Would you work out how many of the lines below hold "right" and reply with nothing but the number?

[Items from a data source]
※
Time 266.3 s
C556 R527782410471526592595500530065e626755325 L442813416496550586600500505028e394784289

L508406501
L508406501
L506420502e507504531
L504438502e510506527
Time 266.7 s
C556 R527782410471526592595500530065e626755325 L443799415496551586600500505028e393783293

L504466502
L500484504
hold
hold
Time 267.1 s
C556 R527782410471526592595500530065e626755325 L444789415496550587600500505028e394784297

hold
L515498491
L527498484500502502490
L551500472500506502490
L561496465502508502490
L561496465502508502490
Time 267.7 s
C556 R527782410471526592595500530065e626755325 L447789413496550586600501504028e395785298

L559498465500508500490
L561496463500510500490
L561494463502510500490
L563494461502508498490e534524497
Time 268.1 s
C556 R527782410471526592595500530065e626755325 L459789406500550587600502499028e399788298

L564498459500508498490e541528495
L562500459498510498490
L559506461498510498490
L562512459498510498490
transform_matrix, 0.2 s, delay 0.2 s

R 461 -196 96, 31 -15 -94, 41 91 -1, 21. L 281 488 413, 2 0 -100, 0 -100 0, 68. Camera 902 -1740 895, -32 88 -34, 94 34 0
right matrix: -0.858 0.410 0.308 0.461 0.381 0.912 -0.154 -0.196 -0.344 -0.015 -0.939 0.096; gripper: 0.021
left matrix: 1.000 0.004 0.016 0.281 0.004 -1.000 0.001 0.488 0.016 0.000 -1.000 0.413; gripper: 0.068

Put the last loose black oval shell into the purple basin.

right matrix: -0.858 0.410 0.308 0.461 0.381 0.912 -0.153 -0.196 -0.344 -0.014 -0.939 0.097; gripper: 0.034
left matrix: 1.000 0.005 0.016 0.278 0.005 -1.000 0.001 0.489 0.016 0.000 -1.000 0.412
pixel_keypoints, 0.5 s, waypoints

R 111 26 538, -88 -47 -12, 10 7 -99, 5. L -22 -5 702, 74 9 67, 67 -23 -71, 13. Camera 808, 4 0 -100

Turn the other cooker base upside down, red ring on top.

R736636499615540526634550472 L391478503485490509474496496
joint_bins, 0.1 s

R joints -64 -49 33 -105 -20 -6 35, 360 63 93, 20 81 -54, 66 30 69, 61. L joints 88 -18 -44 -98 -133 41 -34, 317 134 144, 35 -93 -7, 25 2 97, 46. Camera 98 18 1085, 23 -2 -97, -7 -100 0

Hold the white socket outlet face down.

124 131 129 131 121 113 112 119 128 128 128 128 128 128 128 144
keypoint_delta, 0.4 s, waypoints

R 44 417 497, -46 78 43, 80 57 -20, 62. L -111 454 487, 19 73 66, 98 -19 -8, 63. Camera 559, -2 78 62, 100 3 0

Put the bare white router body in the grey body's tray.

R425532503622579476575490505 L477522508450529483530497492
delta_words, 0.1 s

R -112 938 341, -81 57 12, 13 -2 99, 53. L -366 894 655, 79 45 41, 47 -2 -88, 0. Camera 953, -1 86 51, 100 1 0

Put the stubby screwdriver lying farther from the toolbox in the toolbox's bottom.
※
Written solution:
2